# How do you balance __ NH3 + __O2--> __NO2 + __H2O? The number in the parenthasis are subscribts, thank you all so much!!!?

Oct 23, 2015

$4 N {H}_{3} + 7 {O}_{2} \to 4 N {O}_{2} + 6 {H}_{2} O$

#### Explanation:

There is no fixed method actually. You have to take a random number as the number of molecules for $N {H}_{3}$, then calculate result.

As for here, I have taken $4$ as the number of molecules of $N {H}_{3}$. That means $4$ nitrogen atoms and $12$ hydrogen atoms are taking part in this reaction.

Now, hydrogen atoms are present only in ${H}_{2} O$ as a product in this reaction. So that makes $6$ molecules of ${H}_{2} O$ (as there are $12$ hydrogen atoms).

Now, when we calculated the number of molecules of ${H}_{2} O$, we also got the number of oxygen atoms present there.
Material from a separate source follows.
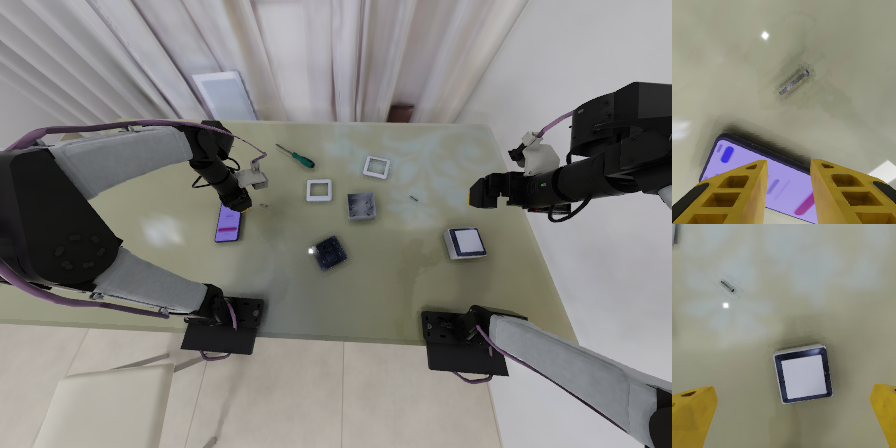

On the other hand, as there are $4$ molecules of $N {H}_{3}$, there has to be $4$ molecules of $N {O}_{2}$ as well to balance the number of nitrogen atoms in both side of the reaction.
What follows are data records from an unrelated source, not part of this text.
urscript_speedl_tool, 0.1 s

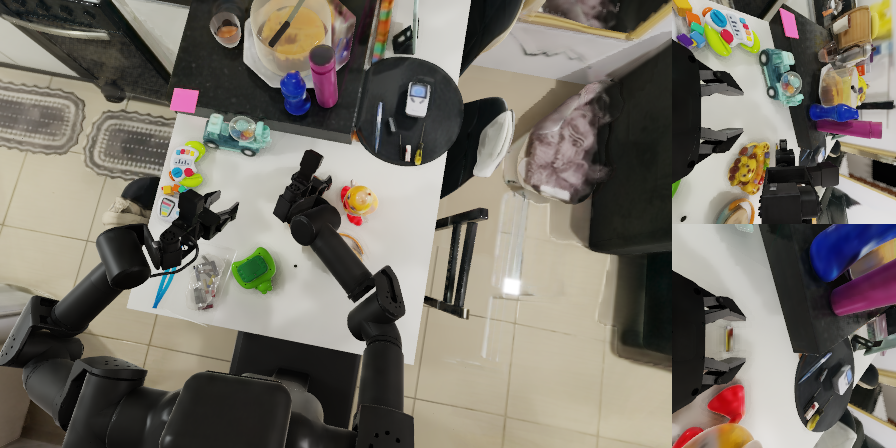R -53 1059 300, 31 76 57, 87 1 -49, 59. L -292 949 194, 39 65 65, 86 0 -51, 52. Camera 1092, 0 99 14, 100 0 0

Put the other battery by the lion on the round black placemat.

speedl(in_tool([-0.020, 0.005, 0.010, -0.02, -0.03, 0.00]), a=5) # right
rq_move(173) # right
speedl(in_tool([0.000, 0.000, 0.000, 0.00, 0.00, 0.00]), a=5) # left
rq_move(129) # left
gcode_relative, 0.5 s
That makes $8$ another atoms of oxygen.

So now the total number of oxygen atoms is $\left(8 + 6\right)$ or $14$, which means $14$ atoms or $7$ molecules of oxygen.

So the final balanced reaction is :

$4 N {H}_{3} + 7 {O}_{2} \to 4 N {O}_{2} + 6 {H}_{2} O$

Oct 24, 2015

Two possible answers: (1) $2 N {H}_{3}$ + $\frac{7}{2} {O}_{2}$ = $2 N {O}_{2}$ + $3 {H}_{2} O$ or (2) $4 N {H}_{3}$ + $7 {O}_{2}$ = $4 N {O}_{2}$ + $6 {H}_{2} O$

#### Explanation:

First, you need to tally all the atoms.

$N {H}_{3}$ + ${O}_{2}$ = $N {O}_{2}$ + ${H}_{2} O$

Left side:
N = 1
H = 3
O = 2

Right side:
N = 1
H = 2
O = 2 + 1 (two from the $N {O}_{2}$ and one from ${H}_{2} O$ ; DO NOT ADD IT UP YET )

You always have to find the simplest element that you can balance (in this case, the H).

Left side:
N = 1 x 2 = 2
H = 3 x 2 = 6
O = 2

Right side:
N = 1
H = 2 x 3 = 6
O = 2 + (1 x 3) from the O in ${H}_{2} O$

Notice that with balancing the atoms, you do not forget that they are part of a substance - meaning, you have to multiply everything.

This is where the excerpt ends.